The season is disorienting and distorted, of course. You could even call it gimmicky with the extra-inning rules and seven-inning doubleheaders put in place.
And the potential for an abrupt closing day lurks after the fiasco last week with the Miami Marlins. Their name hovered over the game, and not just because Marlins Man was in constant view behind home plate after paying a reported $1,000 to have a cutout of his likeness there.
“It’s pretty clear how quickly this can get out of hand,” said Matheny, whose own team has had eight known COVID cases but none reported since July 22.
So even as new protocols are in motion, Matheny also is practicing and calling for heightened awareness and ongoing adjustments in real time.
“Basically just trying to make sure that what we’re learning we’re implementing and keeping the conversation going,” he said, adding that they can never think “we’ve got this taken care of.”
So Miami’s mess potentially — potentially — is a call to action instead of a harbinger of this all ending before it even really begins. Trouble is, it depends on many, many, many people.
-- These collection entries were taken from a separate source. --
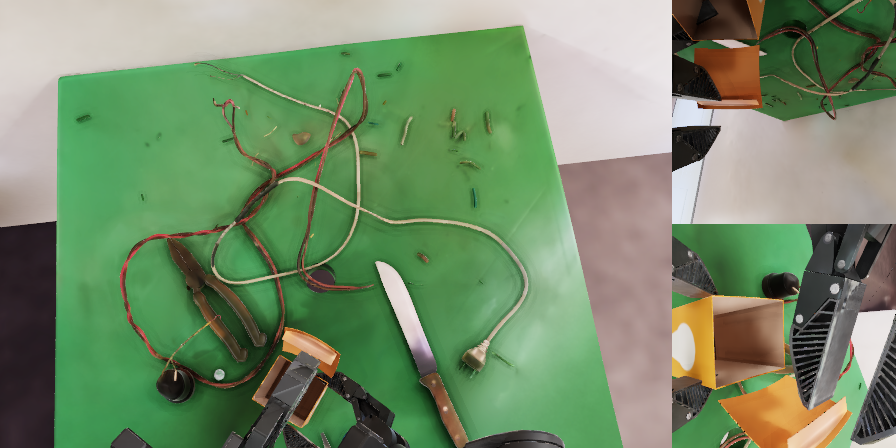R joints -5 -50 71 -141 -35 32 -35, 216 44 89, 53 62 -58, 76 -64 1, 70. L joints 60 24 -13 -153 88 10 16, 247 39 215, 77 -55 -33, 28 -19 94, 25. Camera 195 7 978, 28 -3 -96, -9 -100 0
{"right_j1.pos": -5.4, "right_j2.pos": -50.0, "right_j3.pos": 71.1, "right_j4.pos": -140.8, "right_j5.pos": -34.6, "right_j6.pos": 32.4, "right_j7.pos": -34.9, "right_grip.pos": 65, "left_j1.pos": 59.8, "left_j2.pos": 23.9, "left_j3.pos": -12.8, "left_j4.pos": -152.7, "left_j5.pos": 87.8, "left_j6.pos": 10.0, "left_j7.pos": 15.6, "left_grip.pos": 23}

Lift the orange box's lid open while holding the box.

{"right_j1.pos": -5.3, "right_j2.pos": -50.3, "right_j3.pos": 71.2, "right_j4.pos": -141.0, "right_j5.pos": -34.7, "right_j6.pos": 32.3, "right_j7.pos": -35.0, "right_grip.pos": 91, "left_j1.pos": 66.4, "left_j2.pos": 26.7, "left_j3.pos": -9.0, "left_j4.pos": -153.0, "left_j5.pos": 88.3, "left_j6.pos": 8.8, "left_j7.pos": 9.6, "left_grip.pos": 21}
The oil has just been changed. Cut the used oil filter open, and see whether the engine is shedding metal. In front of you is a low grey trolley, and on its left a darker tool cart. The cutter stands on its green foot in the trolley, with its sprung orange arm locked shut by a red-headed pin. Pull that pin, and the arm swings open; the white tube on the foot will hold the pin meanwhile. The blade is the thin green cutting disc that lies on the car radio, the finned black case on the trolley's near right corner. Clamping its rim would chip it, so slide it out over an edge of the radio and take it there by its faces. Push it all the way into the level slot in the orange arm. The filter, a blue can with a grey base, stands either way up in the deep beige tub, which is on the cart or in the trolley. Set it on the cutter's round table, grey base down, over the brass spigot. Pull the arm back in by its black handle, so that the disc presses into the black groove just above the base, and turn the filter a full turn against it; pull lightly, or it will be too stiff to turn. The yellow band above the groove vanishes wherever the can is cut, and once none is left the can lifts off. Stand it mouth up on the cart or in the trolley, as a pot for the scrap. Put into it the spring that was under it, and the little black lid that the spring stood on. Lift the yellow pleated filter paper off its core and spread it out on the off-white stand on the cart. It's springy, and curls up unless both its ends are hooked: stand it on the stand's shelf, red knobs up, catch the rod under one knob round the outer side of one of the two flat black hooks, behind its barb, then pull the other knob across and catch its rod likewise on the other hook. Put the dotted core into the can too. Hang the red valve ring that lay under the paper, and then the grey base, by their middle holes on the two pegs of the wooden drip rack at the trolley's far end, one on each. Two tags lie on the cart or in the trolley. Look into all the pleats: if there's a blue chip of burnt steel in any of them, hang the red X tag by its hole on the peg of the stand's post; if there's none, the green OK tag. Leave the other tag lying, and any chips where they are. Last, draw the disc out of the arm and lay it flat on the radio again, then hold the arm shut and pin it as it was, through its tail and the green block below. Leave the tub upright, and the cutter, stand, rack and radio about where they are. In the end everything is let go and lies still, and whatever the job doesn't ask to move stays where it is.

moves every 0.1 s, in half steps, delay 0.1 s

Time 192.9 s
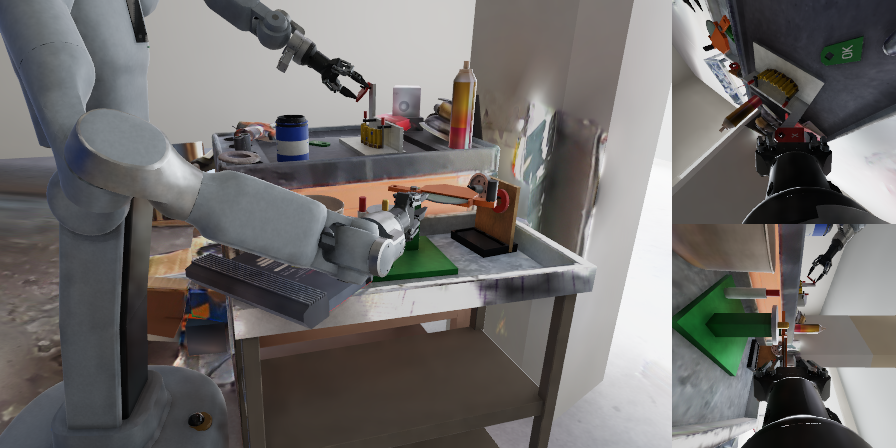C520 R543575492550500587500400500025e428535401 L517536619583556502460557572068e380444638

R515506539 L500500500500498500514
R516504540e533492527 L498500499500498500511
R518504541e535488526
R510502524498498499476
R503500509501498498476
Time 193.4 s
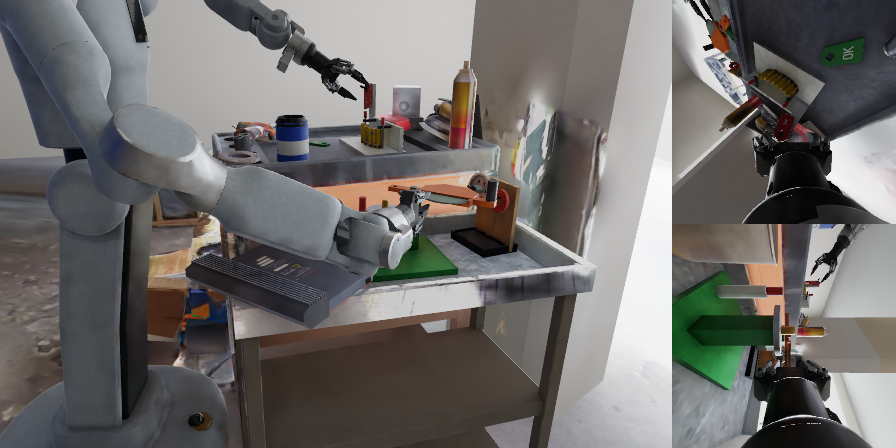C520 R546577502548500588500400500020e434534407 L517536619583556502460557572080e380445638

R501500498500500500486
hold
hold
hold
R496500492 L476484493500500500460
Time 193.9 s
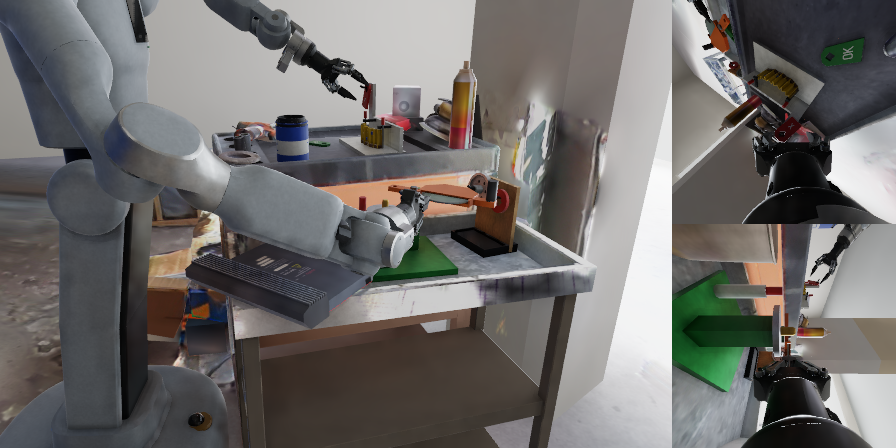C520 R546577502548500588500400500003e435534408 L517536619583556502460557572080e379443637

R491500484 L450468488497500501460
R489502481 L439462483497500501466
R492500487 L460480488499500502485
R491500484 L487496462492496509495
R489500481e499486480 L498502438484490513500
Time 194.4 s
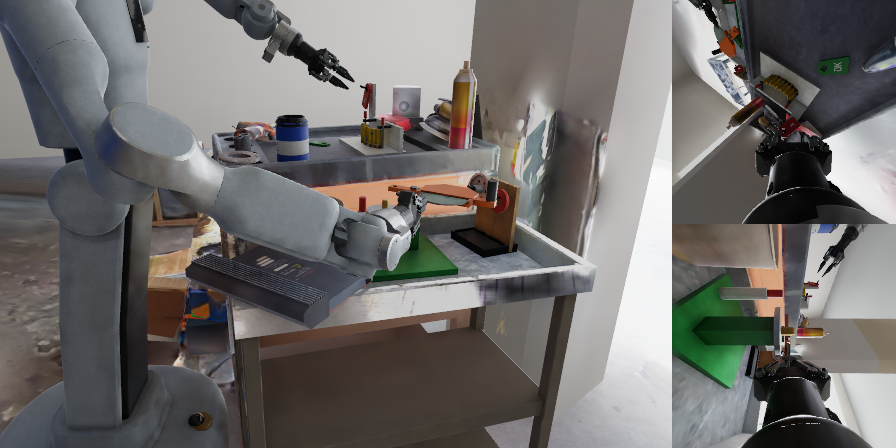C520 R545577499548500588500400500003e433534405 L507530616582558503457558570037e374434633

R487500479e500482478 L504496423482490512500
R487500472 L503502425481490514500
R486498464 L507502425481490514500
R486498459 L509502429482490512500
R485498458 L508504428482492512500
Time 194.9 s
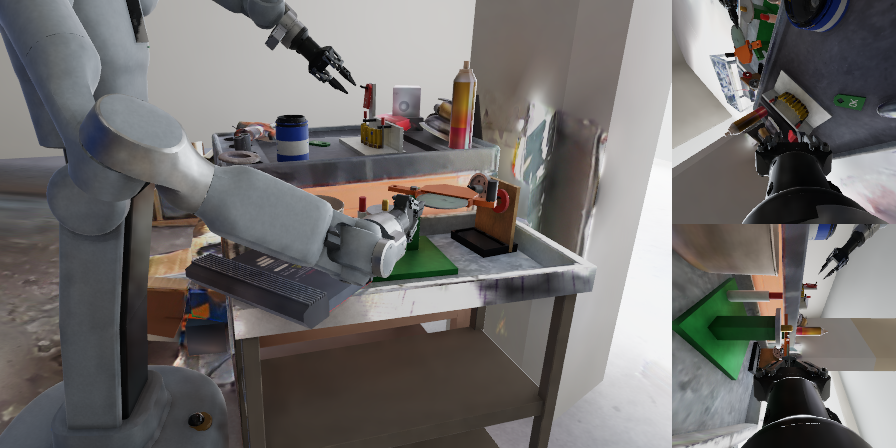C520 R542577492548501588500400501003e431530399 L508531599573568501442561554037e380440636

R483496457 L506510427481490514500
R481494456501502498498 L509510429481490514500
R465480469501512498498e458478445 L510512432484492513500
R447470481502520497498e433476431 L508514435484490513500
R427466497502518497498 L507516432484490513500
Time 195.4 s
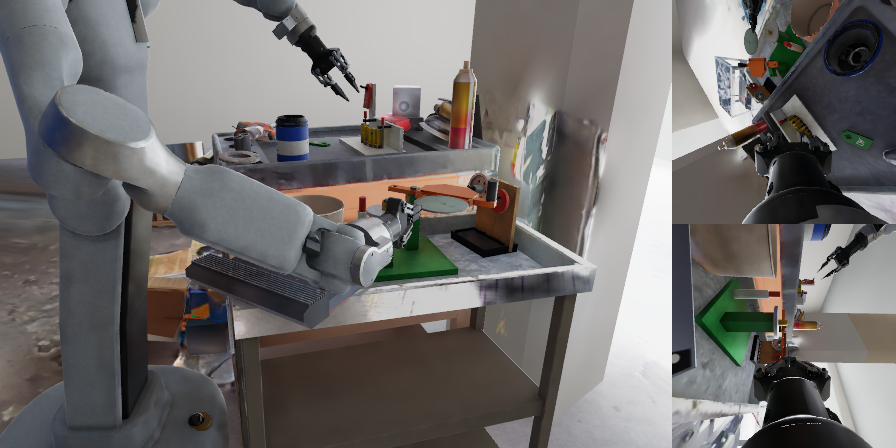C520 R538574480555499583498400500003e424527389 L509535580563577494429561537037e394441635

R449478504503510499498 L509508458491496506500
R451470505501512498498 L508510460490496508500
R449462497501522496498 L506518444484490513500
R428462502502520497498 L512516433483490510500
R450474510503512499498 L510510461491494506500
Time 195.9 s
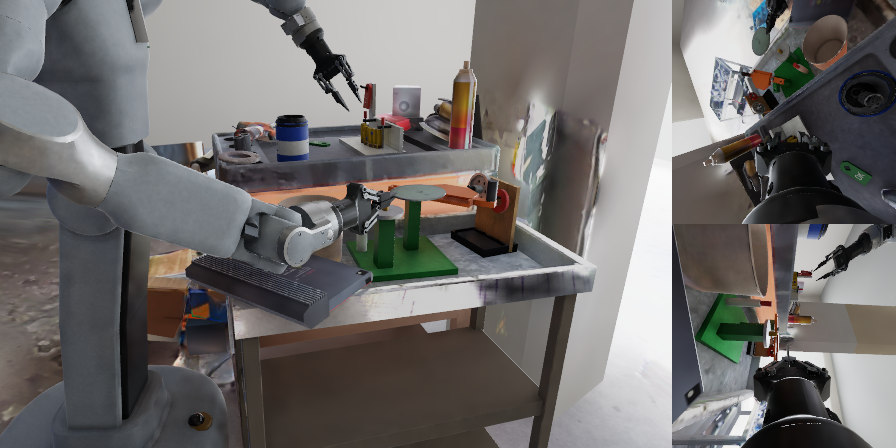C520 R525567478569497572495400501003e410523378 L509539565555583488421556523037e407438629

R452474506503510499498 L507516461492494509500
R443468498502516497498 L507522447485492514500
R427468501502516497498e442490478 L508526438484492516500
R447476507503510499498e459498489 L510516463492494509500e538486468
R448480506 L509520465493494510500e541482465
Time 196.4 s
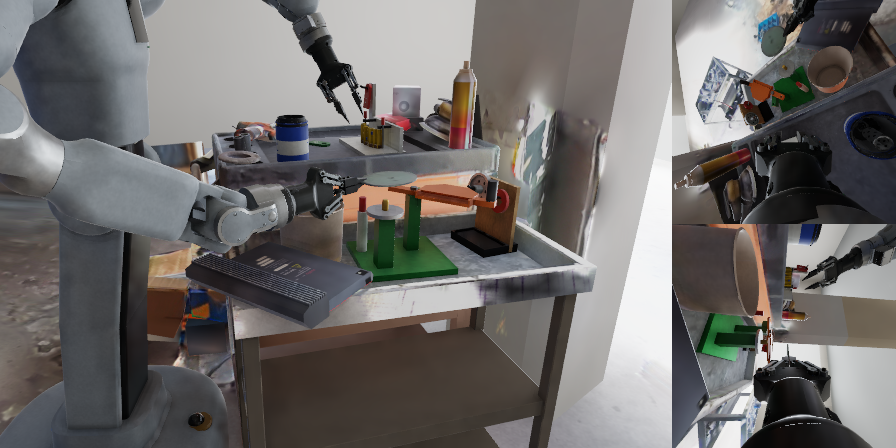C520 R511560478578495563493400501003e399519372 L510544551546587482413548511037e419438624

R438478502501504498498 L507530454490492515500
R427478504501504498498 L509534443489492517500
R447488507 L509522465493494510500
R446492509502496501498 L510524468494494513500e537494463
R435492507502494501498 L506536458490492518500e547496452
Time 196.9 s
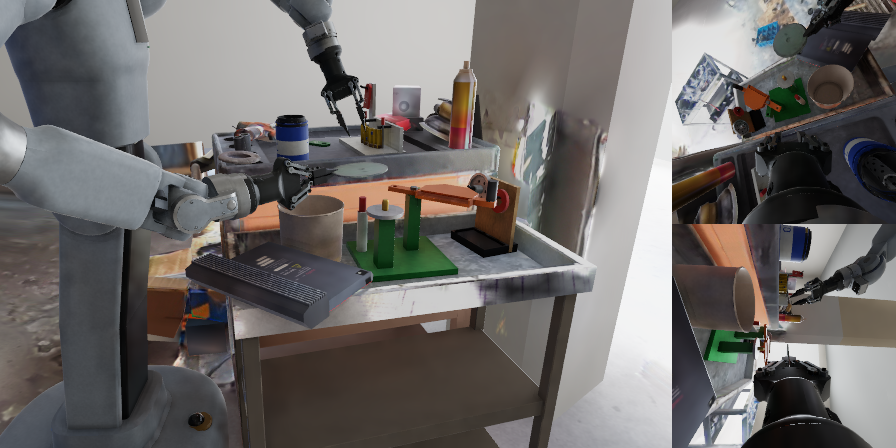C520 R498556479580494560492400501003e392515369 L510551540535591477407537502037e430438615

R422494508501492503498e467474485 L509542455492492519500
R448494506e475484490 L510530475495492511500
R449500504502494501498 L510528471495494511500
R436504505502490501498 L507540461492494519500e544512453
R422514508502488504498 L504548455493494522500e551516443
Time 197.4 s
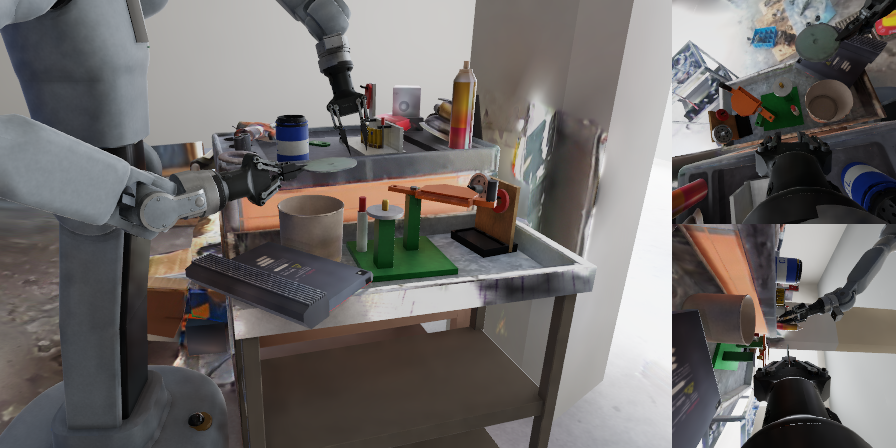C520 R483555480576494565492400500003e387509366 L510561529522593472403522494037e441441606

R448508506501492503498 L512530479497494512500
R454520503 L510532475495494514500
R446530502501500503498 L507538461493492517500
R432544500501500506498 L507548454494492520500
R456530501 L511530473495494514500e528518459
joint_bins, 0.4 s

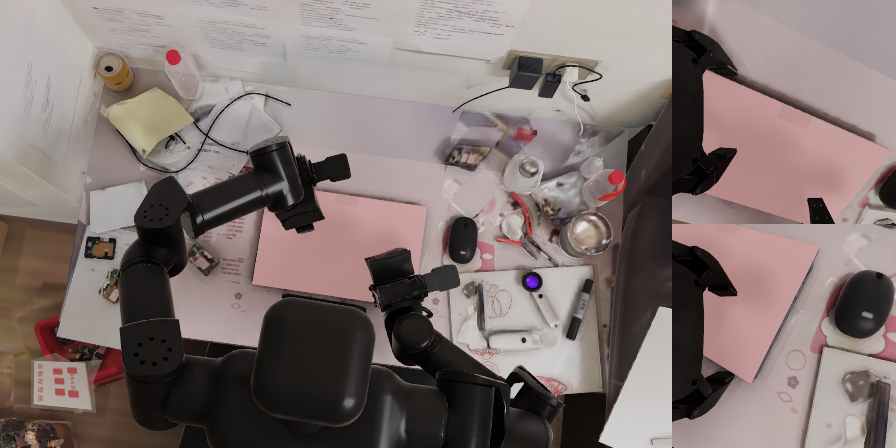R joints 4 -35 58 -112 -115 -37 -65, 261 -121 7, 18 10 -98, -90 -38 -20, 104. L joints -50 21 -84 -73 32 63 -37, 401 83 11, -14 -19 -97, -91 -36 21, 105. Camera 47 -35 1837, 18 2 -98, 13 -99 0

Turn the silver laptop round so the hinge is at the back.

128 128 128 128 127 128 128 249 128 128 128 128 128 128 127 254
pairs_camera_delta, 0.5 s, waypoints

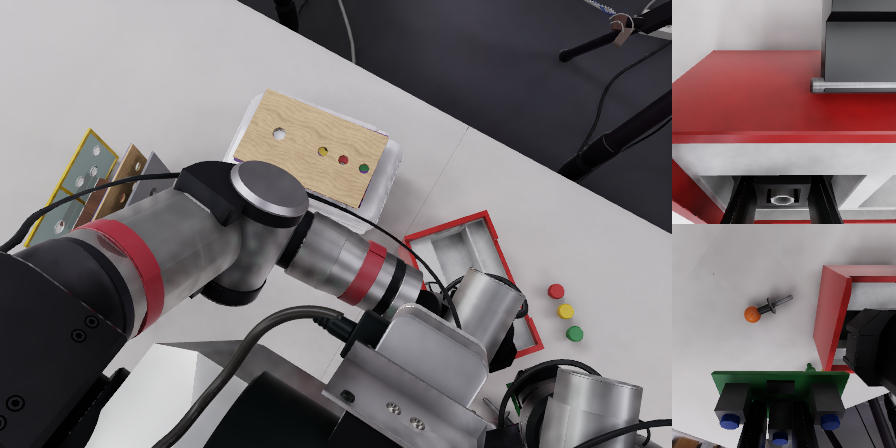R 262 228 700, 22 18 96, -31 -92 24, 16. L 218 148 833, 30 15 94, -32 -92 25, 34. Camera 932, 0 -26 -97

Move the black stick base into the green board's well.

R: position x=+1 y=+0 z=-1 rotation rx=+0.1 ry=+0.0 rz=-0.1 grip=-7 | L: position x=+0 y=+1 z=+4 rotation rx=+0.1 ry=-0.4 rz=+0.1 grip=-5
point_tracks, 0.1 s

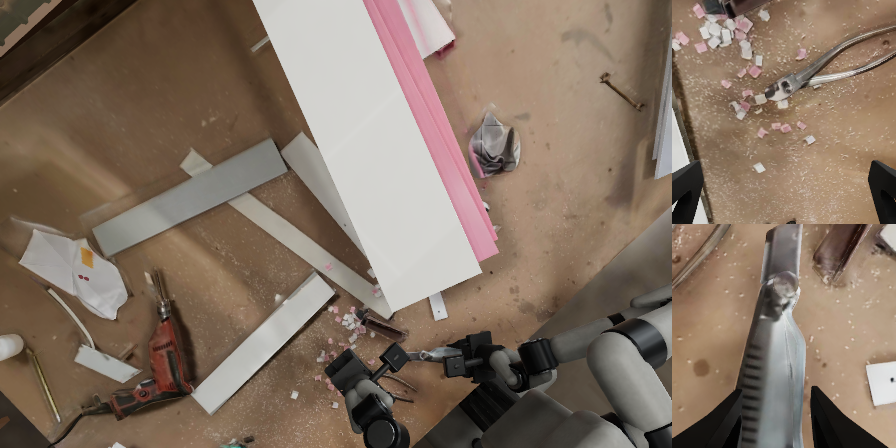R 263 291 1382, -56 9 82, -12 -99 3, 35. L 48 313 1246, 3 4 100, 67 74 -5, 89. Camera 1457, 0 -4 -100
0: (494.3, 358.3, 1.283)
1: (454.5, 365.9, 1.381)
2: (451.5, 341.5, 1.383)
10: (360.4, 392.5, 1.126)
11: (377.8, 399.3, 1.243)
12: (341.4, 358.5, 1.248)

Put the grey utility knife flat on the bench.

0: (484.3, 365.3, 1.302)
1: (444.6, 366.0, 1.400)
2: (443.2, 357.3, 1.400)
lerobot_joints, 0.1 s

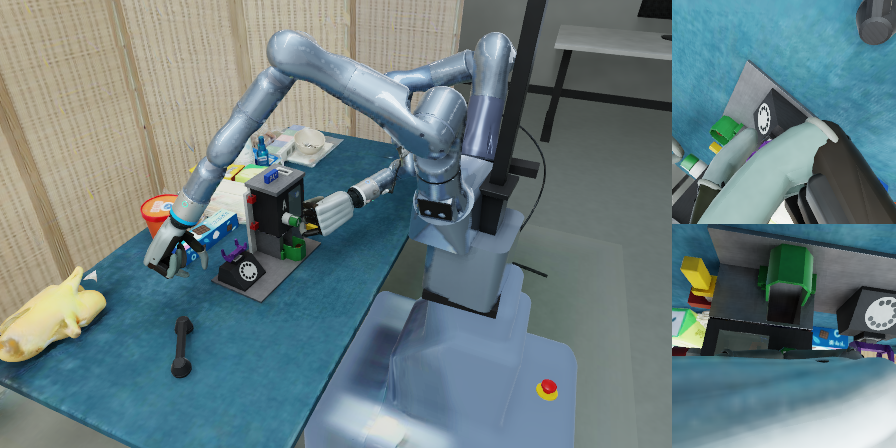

“If you go out and do one thing selfishly and expose yourself to this thing, it could spread like wildfire like you saw with Miami,” Merrifield said. “I hope that if guys weren’t aware of the severity of the situation (before), after the whole Miami deal, I hope guys got their eyes opened a little bit.”
Because, he added, “I think it goes without saying” that it will be hard to continue the season if there’s another such episode.
So they’re clinging to this the best they can.
Even if you can’t have much fanfare without the fans. Even if it’s not exactly a genuine season. Even if it might inevitably be folly. Even if you can make a case that it doesn’t serve the greater good overall.
Because, Merrifield said, baseball this year “is what it is.”
And you just try to make the best of it — which is about the most inspiring way any of us can try to look at 2020.